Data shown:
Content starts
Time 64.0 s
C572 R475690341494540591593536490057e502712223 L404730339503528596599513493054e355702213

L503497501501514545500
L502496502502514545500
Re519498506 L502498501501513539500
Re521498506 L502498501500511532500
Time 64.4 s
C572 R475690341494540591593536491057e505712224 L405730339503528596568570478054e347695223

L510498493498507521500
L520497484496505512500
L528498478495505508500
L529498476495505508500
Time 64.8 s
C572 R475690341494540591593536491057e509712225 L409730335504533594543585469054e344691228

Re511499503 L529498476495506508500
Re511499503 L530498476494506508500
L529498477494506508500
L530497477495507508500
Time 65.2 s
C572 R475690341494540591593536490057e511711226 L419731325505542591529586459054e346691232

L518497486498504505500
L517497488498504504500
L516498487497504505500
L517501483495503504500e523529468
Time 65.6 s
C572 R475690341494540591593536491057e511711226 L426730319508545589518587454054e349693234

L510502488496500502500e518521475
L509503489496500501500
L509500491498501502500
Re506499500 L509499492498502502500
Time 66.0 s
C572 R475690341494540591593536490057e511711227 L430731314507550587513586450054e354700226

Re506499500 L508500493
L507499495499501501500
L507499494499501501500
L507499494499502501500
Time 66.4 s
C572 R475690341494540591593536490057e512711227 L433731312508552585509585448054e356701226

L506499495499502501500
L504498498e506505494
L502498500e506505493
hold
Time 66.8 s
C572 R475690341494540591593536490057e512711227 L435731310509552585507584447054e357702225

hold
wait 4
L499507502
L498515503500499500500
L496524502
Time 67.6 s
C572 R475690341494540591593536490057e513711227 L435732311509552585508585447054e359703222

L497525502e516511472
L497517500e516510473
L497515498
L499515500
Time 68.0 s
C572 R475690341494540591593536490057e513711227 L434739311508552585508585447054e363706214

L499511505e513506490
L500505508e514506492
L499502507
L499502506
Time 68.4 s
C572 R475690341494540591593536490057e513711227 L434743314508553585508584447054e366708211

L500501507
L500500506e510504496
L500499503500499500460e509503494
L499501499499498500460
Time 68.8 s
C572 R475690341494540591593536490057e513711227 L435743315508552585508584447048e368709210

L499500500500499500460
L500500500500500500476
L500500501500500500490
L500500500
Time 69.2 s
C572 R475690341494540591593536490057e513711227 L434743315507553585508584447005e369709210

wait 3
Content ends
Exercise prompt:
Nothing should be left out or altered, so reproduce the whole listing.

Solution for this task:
Time 64.0 s
C572 R475690341494540591593536490057e502712223 L404730339503528596599513493054e355702213

L503497501501514545500
L502496502502514545500
Re519498506 L502498501501513539500
Re521498506 L502498501500511532500
Time 64.4 s
C572 R475690341494540591593536491057e505712224 L405730339503528596568570478054e347695223

L510498493498507521500
L520497484496505512500
L528498478495505508500
L529498476495505508500
Time 64.8 s
C572 R475690341494540591593536491057e509712225 L409730335504533594543585469054e344691228

Re511499503 L529498476495506508500
Re511499503 L530498476494506508500
L529498477494506508500
L530497477495507508500
Time 65.2 s
C572 R475690341494540591593536490057e511711226 L419731325505542591529586459054e346691232

L518497486498504505500
L517497488498504504500
L516498487497504505500
L517501483495503504500e523529468
Time 65.6 s
C572 R475690341494540591593536491057e511711226 L426730319508545589518587454054e349693234

L510502488496500502500e518521475
L509503489496500501500
L509500491498501502500
Re506499500 L509499492498502502500
Time 66.0 s
C572 R475690341494540591593536490057e511711227 L430731314507550587513586450054e354700226

Re506499500 L508500493
L507499495499501501500
L507499494499501501500
L507499494499502501500
Time 66.4 s
C572 R475690341494540591593536490057e512711227 L433731312508552585509585448054e356701226

L506499495499502501500
L504498498e506505494
L502498500e506505493
hold
Time 66.8 s
C572 R475690341494540591593536490057e512711227 L435731310509552585507584447054e357702225

hold
wait 4
L499507502
L498515503500499500500
L496524502
Time 67.6 s
C572 R475690341494540591593536490057e513711227 L435732311509552585508585447054e359703222

L497525502e516511472
L497517500e516510473
L497515498
L499515500
Time 68.0 s
C572 R475690341494540591593536490057e513711227 L434739311508552585508585447054e363706214

L499511505e513506490
L500505508e514506492
L499502507
L499502506
Time 68.4 s
C572 R475690341494540591593536490057e513711227 L434743314508553585508584447054e366708211

L500501507
L500500506e510504496
L500499503500499500460e509503494
L499501499499498500460
Time 68.8 s
C572 R475690341494540591593536490057e513711227 L435743315508552585508584447048e368709210

L499500500500499500460
L500500500500500500476
L500500501500500500490
L500500500
Time 69.2 s
C572 R475690341494540591593536490057e513711227 L434743315507553585508584447005e369709210

wait 3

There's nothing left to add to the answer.